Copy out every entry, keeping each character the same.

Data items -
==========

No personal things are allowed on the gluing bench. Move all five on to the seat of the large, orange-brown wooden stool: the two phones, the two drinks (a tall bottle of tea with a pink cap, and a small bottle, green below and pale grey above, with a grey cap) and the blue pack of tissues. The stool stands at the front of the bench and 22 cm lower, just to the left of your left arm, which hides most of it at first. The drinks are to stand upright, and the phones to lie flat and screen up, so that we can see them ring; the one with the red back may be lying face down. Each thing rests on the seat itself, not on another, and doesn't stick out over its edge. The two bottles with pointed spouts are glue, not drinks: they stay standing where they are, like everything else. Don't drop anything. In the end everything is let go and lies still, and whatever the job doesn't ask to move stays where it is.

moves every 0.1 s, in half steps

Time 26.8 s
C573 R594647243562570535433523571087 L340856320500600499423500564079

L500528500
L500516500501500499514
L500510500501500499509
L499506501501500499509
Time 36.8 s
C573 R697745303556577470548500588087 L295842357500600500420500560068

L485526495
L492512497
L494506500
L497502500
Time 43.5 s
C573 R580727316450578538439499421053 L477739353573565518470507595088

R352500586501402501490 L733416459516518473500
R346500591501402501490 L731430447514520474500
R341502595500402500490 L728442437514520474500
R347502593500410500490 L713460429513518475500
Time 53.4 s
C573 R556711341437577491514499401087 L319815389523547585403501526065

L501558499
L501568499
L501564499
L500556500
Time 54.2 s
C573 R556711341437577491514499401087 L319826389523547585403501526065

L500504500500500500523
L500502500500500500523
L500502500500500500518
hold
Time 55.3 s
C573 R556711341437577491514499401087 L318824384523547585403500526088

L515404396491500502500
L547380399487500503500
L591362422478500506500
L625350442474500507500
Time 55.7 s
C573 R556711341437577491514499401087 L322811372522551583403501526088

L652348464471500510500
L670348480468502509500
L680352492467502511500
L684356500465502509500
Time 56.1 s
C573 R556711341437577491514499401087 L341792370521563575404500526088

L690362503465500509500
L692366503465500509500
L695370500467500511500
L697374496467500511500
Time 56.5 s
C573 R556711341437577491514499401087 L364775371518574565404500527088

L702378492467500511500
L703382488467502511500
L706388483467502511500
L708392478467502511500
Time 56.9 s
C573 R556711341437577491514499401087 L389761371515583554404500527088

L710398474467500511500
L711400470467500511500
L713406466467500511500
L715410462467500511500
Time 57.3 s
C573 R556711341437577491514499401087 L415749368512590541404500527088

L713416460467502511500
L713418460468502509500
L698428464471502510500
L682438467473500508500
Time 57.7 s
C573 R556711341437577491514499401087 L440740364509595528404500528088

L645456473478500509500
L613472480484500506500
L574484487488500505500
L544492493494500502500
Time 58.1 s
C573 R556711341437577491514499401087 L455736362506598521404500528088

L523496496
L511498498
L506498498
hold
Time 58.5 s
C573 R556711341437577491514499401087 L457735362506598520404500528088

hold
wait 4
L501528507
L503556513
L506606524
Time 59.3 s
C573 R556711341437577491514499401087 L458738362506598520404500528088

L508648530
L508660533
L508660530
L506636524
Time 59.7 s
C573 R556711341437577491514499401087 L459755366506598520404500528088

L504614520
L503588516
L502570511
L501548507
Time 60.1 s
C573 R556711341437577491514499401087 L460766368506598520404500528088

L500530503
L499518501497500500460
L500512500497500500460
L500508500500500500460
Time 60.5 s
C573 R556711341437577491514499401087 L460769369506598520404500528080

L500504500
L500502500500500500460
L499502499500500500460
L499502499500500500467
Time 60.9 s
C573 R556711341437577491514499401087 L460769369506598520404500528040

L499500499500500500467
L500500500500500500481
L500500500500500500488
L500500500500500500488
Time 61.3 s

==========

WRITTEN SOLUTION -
No personal things are allowed on the gluing bench. Move all five on to the seat of the large, orange-brown wooden stool: the two phones, the two drinks (a tall bottle of tea with a pink cap, and a small bottle, green below and pale grey above, with a grey cap) and the blue pack of tissues. The stool stands at the front of the bench and 22 cm lower, just to the left of your left arm, which hides most of it at first. The drinks are to stand upright, and the phones to lie flat and screen up, so that we can see them ring; the one with the red back may be lying face down. Each thing rests on the seat itself, not on another, and doesn't stick out over its edge. The two bottles with pointed spouts are glue, not drinks: they stay standing where they are, like everything else. Don't drop anything. In the end everything is let go and lies still, and whatever the job doesn't ask to move stays where it is.

moves every 0.1 s, in half steps

Time 26.8 s
C573 R594647243562570535433523571087 L340856320500600499423500564079

L500528500
L500516500501500499514
L500510500501500499509
L499506501501500499509
Time 36.8 s
C573 R697745303556577470548500588087 L295842357500600500420500560068

L485526495
L492512497
L494506500
L497502500
Time 43.5 s
C573 R580727316450578538439499421053 L477739353573565518470507595088

R352500586501402501490 L733416459516518473500
R346500591501402501490 L731430447514520474500
R341502595500402500490 L728442437514520474500
R347502593500410500490 L713460429513518475500
Time 53.4 s
C573 R556711341437577491514499401087 L319815389523547585403501526065

L501558499
L501568499
L501564499
L500556500
Time 54.2 s
C573 R556711341437577491514499401087 L319826389523547585403501526065

L500504500500500500523
L500502500500500500523
L500502500500500500518
hold
Time 55.3 s
C573 R556711341437577491514499401087 L318824384523547585403500526088

L515404396491500502500
L547380399487500503500
L591362422478500506500
L625350442474500507500
Time 55.7 s
C573 R556711341437577491514499401087 L322811372522551583403501526088

L652348464471500510500
L670348480468502509500
L680352492467502511500
L684356500465502509500
Time 56.1 s
C573 R556711341437577491514499401087 L341792370521563575404500526088

L690362503465500509500
L692366503465500509500
L695370500467500511500
L697374496467500511500
Time 56.5 s
C573 R556711341437577491514499401087 L364775371518574565404500527088

L702378492467500511500
L703382488467502511500
L706388483467502511500
L708392478467502511500
Time 56.9 s
C573 R556711341437577491514499401087 L389761371515583554404500527088

L710398474467500511500
L711400470467500511500
L713406466467500511500
L715410462467500511500
Time 57.3 s
C573 R556711341437577491514499401087 L415749368512590541404500527088

L713416460467502511500
L713418460468502509500
L698428464471502510500
L682438467473500508500
Time 57.7 s
C573 R556711341437577491514499401087 L440740364509595528404500528088

L645456473478500509500
L613472480484500506500
L574484487488500505500
L544492493494500502500
Time 58.1 s
C573 R556711341437577491514499401087 L455736362506598521404500528088

L523496496
L511498498
L506498498
hold
Time 58.5 s
C573 R556711341437577491514499401087 L457735362506598520404500528088

hold
wait 4
L501528507
L503556513
L506606524
Time 59.3 s
C573 R556711341437577491514499401087 L458738362506598520404500528088

L508648530
L508660533
L508660530
L506636524
Time 59.7 s
C573 R556711341437577491514499401087 L459755366506598520404500528088

L504614520
L503588516
L502570511
L501548507
Time 60.1 s
C573 R556711341437577491514499401087 L460766368506598520404500528088

L500530503
L499518501497500500460
L500512500497500500460
L500508500500500500460
Time 60.5 s
C573 R556711341437577491514499401087 L460769369506598520404500528080

L500504500
L500502500500500500460
L499502499500500500460
L499502499500500500467
Time 60.9 s
C573 R556711341437577491514499401087 L460769369506598520404500528040

L499500499500500500467
L500500500500500500481
L500500500500500500488
L500500500500500500488
Time 61.3 s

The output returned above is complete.